Bourdieu’s essay on Kabyle houses—the traditional dwellings of the Berber-speaking people of Northeastern Algeria—looks at the social relations a house generates in its structures through oppositions such as inside versus outside, women’s space versus men’s space, day use versus night use, and so on, and argues that the house is a microcosm of the Kabyle cosmos.[1] For Bourdieu, the house is the site for habitus, the learning of embodied habits that make social reproduction possible. Levi-Strauss, on the other hand, puts forth the concept of ‘house societies’ wherein the house mediates kinship, lineages, ownership and inheritance, moving between the intangible forms of social relations, symbolic interactions and material manifestations.[2] Marilyn Strathern[3] extends the discussion on kinship by exploring the form and aspects of the British suburban house in the late nineteenth century in the wake of the garden city movement, which popularized the garden suburb as a new form of habitation that was neither urban nor rural.
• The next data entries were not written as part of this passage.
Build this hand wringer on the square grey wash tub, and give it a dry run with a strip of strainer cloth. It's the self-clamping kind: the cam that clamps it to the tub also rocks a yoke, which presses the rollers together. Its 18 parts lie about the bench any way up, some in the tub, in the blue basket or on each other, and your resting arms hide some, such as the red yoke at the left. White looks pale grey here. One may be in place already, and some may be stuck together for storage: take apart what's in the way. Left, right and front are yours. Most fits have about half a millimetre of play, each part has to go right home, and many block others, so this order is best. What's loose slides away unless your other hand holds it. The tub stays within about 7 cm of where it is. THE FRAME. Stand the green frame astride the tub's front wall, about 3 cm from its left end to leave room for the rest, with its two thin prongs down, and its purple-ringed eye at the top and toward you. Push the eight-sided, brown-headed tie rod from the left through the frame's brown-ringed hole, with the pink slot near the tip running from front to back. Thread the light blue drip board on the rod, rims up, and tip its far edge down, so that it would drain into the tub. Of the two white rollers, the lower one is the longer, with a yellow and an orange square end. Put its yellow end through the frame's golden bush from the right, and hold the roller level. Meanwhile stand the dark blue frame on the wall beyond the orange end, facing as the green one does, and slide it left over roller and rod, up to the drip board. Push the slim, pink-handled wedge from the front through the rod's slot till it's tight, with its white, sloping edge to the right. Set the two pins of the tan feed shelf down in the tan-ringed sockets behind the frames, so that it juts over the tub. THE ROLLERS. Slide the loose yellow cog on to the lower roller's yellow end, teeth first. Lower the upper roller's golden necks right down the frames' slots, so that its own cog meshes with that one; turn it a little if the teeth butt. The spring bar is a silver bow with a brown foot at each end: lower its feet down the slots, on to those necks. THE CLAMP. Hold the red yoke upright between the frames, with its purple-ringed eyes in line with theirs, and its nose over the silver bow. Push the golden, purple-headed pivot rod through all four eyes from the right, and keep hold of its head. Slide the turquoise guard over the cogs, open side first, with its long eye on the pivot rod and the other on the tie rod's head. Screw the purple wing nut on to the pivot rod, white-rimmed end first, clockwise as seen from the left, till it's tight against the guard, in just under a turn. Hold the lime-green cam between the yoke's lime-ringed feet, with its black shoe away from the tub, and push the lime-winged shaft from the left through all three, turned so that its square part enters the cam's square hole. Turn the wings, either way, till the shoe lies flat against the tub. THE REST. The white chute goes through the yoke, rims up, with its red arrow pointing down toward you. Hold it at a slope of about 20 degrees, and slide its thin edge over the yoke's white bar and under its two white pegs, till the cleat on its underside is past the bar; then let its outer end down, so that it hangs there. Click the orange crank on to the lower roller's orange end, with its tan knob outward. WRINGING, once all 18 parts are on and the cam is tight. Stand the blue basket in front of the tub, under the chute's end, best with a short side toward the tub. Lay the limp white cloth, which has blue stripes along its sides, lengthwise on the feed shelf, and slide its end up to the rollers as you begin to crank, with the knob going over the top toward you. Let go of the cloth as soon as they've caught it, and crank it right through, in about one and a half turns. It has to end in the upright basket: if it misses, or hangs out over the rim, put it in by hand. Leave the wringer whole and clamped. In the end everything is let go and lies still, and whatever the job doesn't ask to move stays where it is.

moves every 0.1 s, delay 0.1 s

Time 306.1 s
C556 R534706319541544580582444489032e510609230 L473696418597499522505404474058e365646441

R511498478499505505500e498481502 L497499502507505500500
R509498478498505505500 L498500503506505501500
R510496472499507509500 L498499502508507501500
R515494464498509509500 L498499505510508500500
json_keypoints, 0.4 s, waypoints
What were cultivated were not only the plants in the garden, often inseparable from the house itself, but also the interiors of the house as well as children and moral behaviour. Much like what we see in the Hindu undivided family in India, where newer extensions are added to an apartment or a new house is bought in the same housing colony as the family expands and the sons ‘grow up’ while keeping the umbilical cord with the family intact.
Apart from the anthropological formulations of the house/home, we also encounter in the history of philosophy, two philosophers who write about houses. For Heidegger, the idyllic, Walden-esque cottage in the dark forest is a place for dwelling and thinking. Wittgenstein, even as he was closely involved in designing a house for his sister in Vienna, claimed to be less interested in erecting a building than seeking ‘the foundation of all buildings’. Both work with their philosophical ideas, namely, Heidegger’s idealist return to nature and ‘some pure form’ of living, and Wittgenstein’s futurism built into his theory of language as a building block, so grandly placed in the house he constructs for his sister. Ironically, neither his sister nor other family members liked the end result, and Wittgenstein himself admitted that while the house had ‘good manners’, it had no ‘primordial life’ or ‘health’.[4]
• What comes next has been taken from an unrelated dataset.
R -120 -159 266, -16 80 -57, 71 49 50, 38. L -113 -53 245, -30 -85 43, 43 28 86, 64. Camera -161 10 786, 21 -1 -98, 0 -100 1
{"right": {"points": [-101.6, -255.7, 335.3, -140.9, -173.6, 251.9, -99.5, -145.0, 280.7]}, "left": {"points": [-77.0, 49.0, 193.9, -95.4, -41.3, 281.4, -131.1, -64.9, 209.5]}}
For me, thinking about houses and homing lies somewhere between how we dwell in houses and how homes are continuously made. It is an exercise in thinking through the layout of rooms, the arrangement of beds, kitchen racks, bookshelf categories, comforting pillows and tables, the cold chicken in the refrigerator, lost Ludo sets, fridge magnet placements, Hanukkah lamps, big art book collections that never fit anywhere, paintings from Mother and others, earrings that have lost their pairs from three houses ago but still want to carry on, water pump switches that dictate daily rhythms, the number of friends who can simultaneously cook in the kitchen, the number of guests who can fit around the dining table, coping with colours and textures.
I explore here three locations—the floor, the form and the frontiers of the house—a distributed and disparate taxonomical list of how I live in homes and make them.
Do you terrazzo?
On entering the front foyer of the National Gallery of Modern Art in Bombay, I have always felt like I was not in an art gallery but in someone’s house. Though the NGMA building is structurally designed as a gallery space, its very familiar terrazzo flooring, so popular in the 1980s across Delhi houses, would confuse me of its purpose.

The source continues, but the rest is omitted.